Stripper Harvester
Background of Cotton Harvesting
Stripper-type harvesters were developed as a cost-effective alternative to hand pulling for harvesting cotton with short plant heights, relatively low yield, and closed or “stormproof” bolls. Limited growing-season rainfall and irrigation capacity, along with harsh weather conditions on the Southern High Plains, tend to produce crops with these problems. That’s why cotton producers in this region have widely adopted the stripper harvester.
Sledding
The stripping action harvests seed cotton from the plant by removing the entire boll along with leaves, branches, and other undesirable material. Early implements used a wooden sled drawn by a horse or mule to pull cotton off the stalk. The sled was designed to harvest cotton by pulling the plants through a tapered opening wide enough for the stalks to pass through but narrow enough to catch and remove open and unopened bolls. Most sleds harvested one row per pass, but multirow sleds were available. After “sledding,” farmers often piled cotton on the turn-row to allow unopened green bolls to open before ginning.

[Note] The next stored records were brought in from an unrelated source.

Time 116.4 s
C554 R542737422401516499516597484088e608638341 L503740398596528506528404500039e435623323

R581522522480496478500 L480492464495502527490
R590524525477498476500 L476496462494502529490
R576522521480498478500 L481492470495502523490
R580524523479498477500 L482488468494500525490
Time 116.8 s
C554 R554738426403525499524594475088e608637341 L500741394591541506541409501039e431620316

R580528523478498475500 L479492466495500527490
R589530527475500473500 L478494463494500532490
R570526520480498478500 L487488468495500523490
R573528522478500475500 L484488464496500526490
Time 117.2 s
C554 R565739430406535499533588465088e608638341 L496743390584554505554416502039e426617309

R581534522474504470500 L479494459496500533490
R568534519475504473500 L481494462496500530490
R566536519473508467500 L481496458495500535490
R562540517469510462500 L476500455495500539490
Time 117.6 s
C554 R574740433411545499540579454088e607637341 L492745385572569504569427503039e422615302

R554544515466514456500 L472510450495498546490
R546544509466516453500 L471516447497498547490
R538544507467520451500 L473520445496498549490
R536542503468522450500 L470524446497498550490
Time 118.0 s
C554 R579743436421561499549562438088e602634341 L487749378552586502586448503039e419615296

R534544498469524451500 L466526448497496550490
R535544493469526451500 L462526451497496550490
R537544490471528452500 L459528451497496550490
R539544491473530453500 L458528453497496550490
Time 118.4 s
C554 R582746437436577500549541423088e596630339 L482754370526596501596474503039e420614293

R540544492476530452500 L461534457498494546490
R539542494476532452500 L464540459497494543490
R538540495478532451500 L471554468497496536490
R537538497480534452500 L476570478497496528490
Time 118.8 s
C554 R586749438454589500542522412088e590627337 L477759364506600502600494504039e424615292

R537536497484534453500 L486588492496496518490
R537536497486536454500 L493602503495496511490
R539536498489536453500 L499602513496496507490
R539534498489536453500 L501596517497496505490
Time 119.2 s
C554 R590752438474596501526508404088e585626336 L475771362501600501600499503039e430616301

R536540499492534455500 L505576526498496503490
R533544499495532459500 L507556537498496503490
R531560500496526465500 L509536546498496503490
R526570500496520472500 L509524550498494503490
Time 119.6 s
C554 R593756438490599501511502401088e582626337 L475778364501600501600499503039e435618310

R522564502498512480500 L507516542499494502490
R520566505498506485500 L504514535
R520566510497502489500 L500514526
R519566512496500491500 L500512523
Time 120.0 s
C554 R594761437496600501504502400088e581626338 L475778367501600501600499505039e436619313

During the mid-1900s, American agriculture developed a great variety of farm machinery. Two prevalent harvester designs used the stripping action: the finger stripper harvester and the brush-roll stripper harvester. Finger stripper headers harvested cotton from crops planted in broadcast or very narrowly spaced row patterns. The brushroll stripper harvester harvested cotton planted on evenly spaced rows. It was widely used after cotton production practices began favoring rows spaced 30-40 inches apart. With harvesting efficiencies frequently over 99%, brush-roll-stripper harvesters allowed farmers to generate the most revenue from the cotton produced.
The brush-roll cotton stripper harvester continues to be the main harvester used in southern Kansas, western Oklahoma, and the High and Southern Rolling Plains of Texas.1 Depending on crop conditions, stripping is sometimes used to harvest cotton in the Texas Blackland and Coastal Bend regions.
Over the years, the agriculture industry has developed specific production and preharvest practices to help producers get the most out of stripper-harvested crops. Although stripper harvesters are generally much less complex than spindle pickers, you still need to properly condition the crop for harvest, maintain/configure row units, adjust onboard field cleaners, and operate the machine to preserve fiber quality and optimize harvesting efficiency and productivity.